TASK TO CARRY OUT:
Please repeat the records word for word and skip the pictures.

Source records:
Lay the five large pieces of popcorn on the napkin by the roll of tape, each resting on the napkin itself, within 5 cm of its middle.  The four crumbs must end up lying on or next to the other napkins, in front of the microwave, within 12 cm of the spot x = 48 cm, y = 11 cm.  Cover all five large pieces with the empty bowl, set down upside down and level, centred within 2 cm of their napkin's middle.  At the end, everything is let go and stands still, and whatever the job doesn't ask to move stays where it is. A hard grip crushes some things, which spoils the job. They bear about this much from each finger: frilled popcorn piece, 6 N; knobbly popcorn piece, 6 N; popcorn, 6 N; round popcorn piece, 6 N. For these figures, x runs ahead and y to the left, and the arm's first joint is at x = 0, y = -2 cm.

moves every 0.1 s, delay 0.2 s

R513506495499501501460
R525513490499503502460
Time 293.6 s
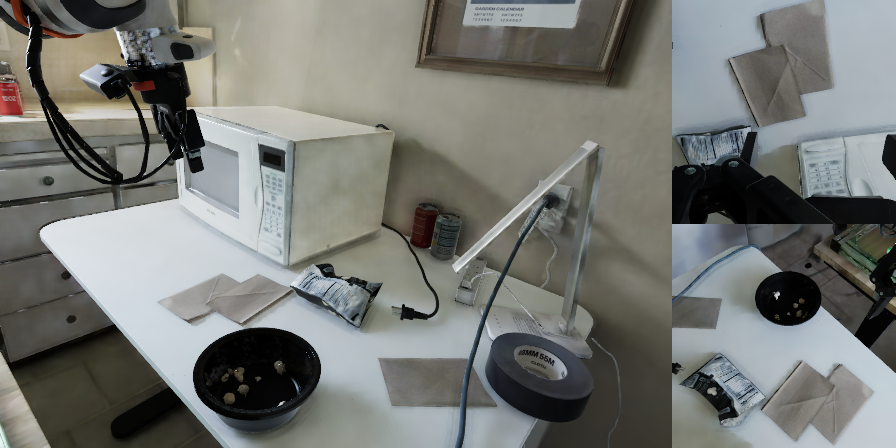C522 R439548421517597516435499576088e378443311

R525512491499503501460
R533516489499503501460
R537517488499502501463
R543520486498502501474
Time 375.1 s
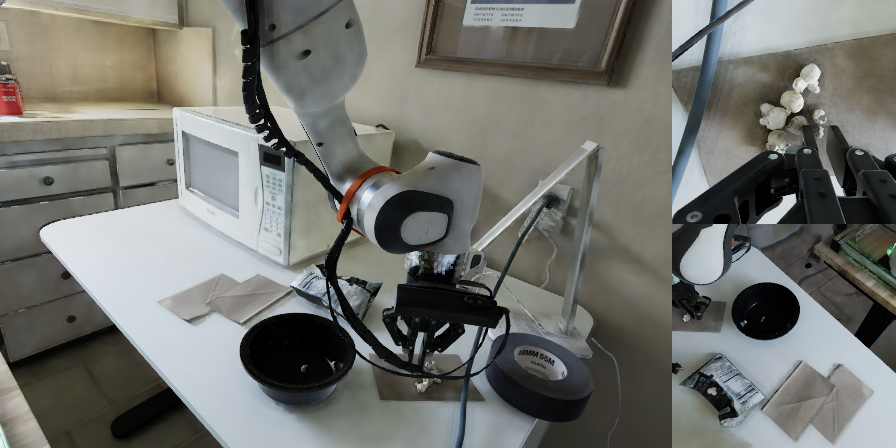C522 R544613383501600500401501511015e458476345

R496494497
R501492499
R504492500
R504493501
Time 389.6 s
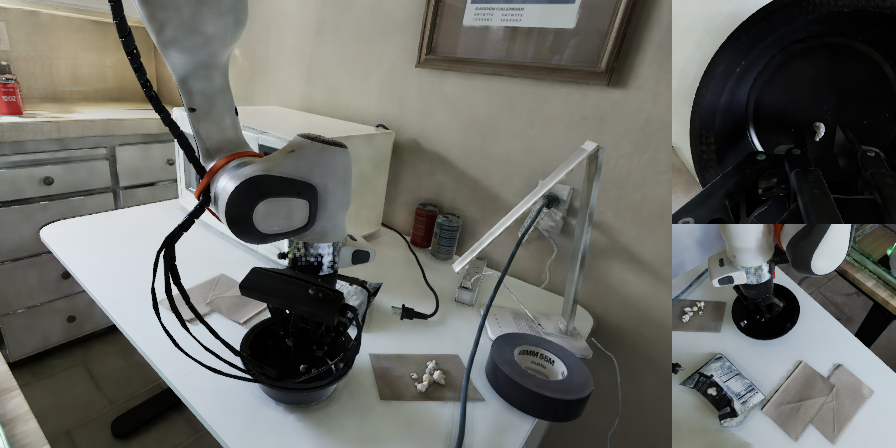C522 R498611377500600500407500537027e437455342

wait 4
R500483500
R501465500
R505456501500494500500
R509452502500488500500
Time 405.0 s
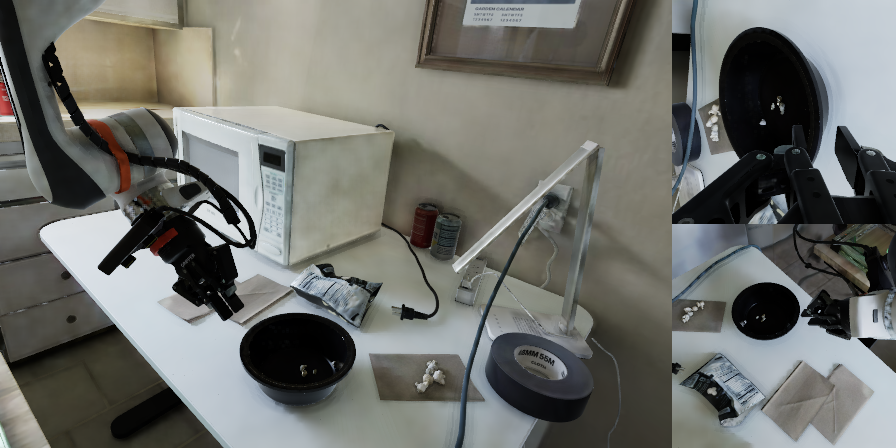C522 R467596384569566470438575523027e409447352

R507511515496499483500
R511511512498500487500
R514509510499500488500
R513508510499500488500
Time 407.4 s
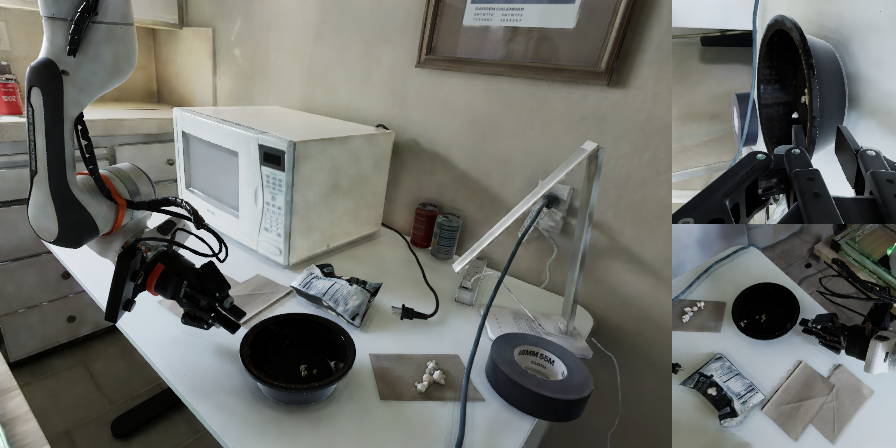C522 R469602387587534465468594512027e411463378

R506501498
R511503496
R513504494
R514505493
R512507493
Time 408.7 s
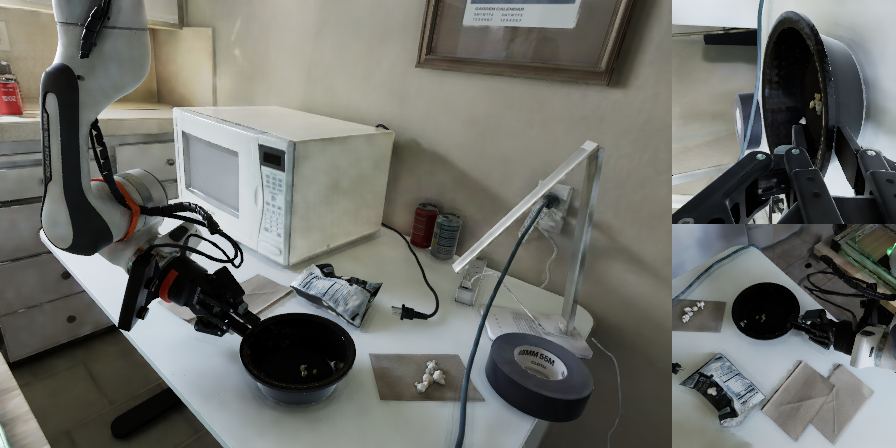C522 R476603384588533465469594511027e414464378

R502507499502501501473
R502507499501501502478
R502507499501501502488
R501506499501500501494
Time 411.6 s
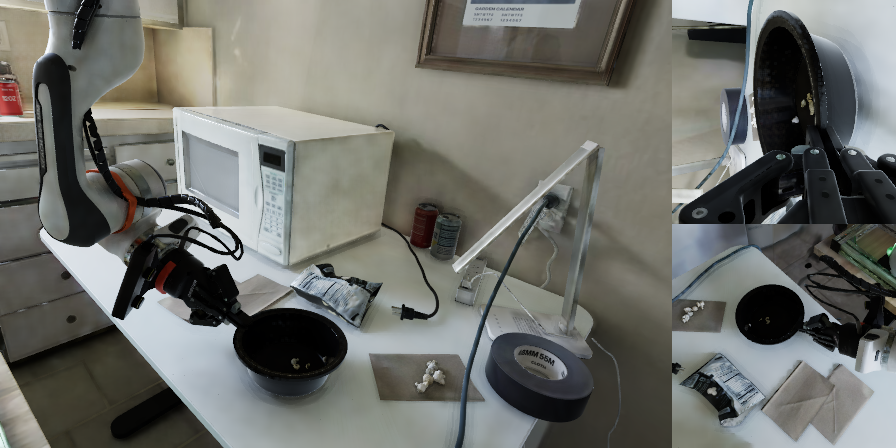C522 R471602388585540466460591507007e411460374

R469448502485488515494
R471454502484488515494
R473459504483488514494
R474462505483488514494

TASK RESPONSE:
Lay the five large pieces of popcorn on the napkin by the roll of tape, each resting on the napkin itself, within 5 cm of its middle.  The four crumbs must end up lying on or next to the other napkins, in front of the microwave, within 12 cm of the spot x = 48 cm, y = 11 cm.  Cover all five large pieces with the empty bowl, set down upside down and level, centred within 2 cm of their napkin's middle.  At the end, everything is let go and stands still, and whatever the job doesn't ask to move stays where it is. A hard grip crushes some things, which spoils the job. They bear about this much from each finger: frilled popcorn piece, 6 N; knobbly popcorn piece, 6 N; popcorn, 6 N; round popcorn piece, 6 N. For these figures, x runs ahead and y to the left, and the arm's first joint is at x = 0, y = -2 cm.

moves every 0.1 s, delay 0.2 s

R513506495499501501460
R525513490499503502460
Time 293.6 s
C522 R439548421517597516435499576088e378443311

R525512491499503501460
R533516489499503501460
R537517488499502501463
R543520486498502501474
Time 375.1 s
C522 R544613383501600500401501511015e458476345

R496494497
R501492499
R504492500
R504493501
Time 389.6 s
C522 R498611377500600500407500537027e437455342

wait 4
R500483500
R501465500
R505456501500494500500
R509452502500488500500
Time 405.0 s
C522 R467596384569566470438575523027e409447352

R507511515496499483500
R511511512498500487500
R514509510499500488500
R513508510499500488500
Time 407.4 s
C522 R469602387587534465468594512027e411463378

R506501498
R511503496
R513504494
R514505493
R512507493
Time 408.7 s
C522 R476603384588533465469594511027e414464378

R502507499502501501473
R502507499501501502478
R502507499501501502488
R501506499501500501494
Time 411.6 s
C522 R471602388585540466460591507007e411460374

R469448502485488515494
R471454502484488515494
R473459504483488514494
R474462505483488514494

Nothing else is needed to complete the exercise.